= Ana Eurídice Eufrosina de Barandas =

Brazilian writer

Ana Eurídice Eufrosina de Barandas (September 6, 1806 - June 23, 1863) was a Brazilian poet, short story writer and feminist author. She has been called the first Brazilian woman novelist.

==Life==
Ana de Barandas was born in Porto Alegre in 1806. She was born into a conservative middle-class Portuguese family, the daughter of Joaquim da Fonseca Barandas, a Portuguese surgeon, and his wife Ana Felícia do Nascimento. In 1822, aged 16, she married a Portuguese lawyer, Joaquim Pena Penalta, with whom she had two daughters and a son who died in infancy. Ana and her husband lived in Rio de Janeiro to escape the Farroupilha War, and returned to Porto Alegre in 1841. She divorced her husband in 1841, managing to secure full responsibility for her two surviving children as well as keeping property acquired from the marriage.

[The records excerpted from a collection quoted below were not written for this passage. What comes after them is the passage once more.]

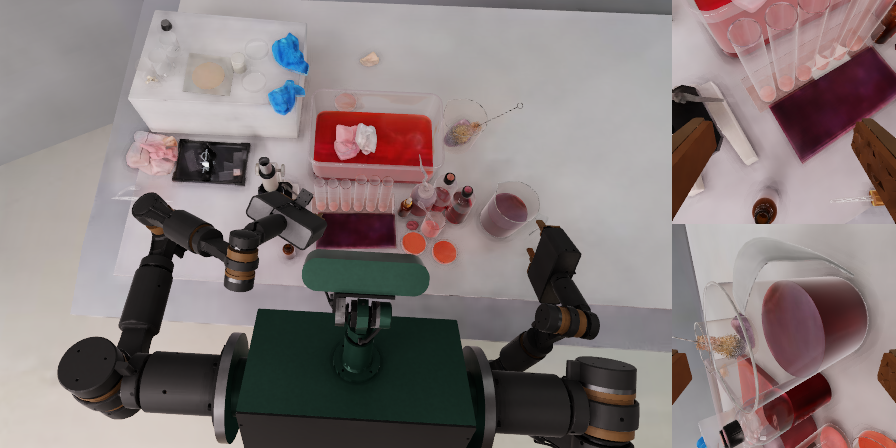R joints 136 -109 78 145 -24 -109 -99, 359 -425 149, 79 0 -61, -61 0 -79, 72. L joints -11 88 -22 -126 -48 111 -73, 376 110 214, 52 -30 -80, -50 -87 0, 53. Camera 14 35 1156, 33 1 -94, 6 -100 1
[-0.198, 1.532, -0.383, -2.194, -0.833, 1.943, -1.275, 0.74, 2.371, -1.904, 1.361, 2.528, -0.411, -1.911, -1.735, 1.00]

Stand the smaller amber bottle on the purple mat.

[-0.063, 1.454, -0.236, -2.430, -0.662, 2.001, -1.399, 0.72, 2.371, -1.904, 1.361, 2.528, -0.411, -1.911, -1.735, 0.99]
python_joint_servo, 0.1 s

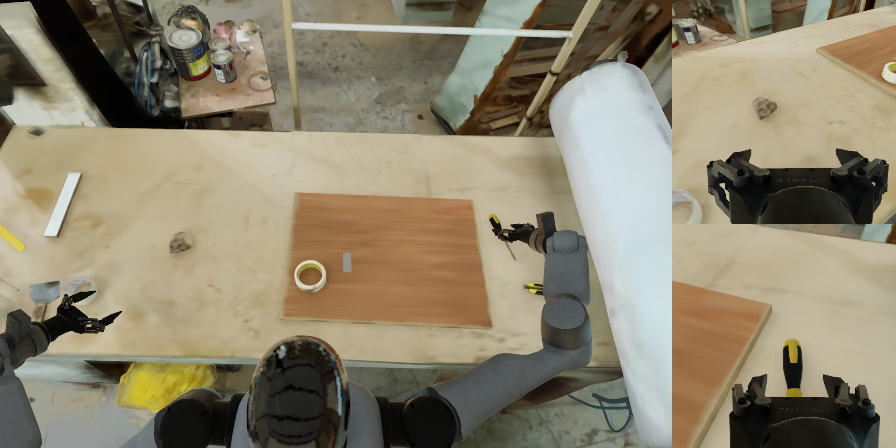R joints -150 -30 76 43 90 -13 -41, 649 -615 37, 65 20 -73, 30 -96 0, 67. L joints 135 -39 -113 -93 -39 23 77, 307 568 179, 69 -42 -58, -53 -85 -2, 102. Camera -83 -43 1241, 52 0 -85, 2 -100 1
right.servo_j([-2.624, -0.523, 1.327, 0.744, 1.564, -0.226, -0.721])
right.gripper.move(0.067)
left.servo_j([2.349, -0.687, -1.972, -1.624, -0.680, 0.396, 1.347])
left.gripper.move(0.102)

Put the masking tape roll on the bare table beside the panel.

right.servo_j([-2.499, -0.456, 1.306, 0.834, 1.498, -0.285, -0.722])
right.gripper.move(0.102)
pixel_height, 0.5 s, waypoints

de Barandas is likely to have known the feminist writer Nísia Floresta. She began to write during the Farroupilha War, and some writings were collected and published in Ramalhete (1845). Contained in the volume were: some love sonnets; 'a queda de Safo', an allegorical story; 'Lembrança saudosa', an account of the destruction of her childhood home in Belmonte; 'Eugênia ou a Filósofa apaixonada', a romantic story; and 'Diálogos', a philosophical dialogue in which a young women Mariana argues against her father and cousin to defend the reasoning abilities of women and the appropriateness of women's participation in political debate.

The date of her death is unknown, though has sometimes been given as 1856.

==Works==
- O ramalhete ou flores escolhidas no jardim da imaginação [The bouquet, or flowers chosen from the garden of imagination]. 1845. 2nd ed. (ed. Hilda Hübner Flores) O ramalhete. Porto Alegre, RS, Brasil: Nova Dimensão: EDIPUCRS, 1990.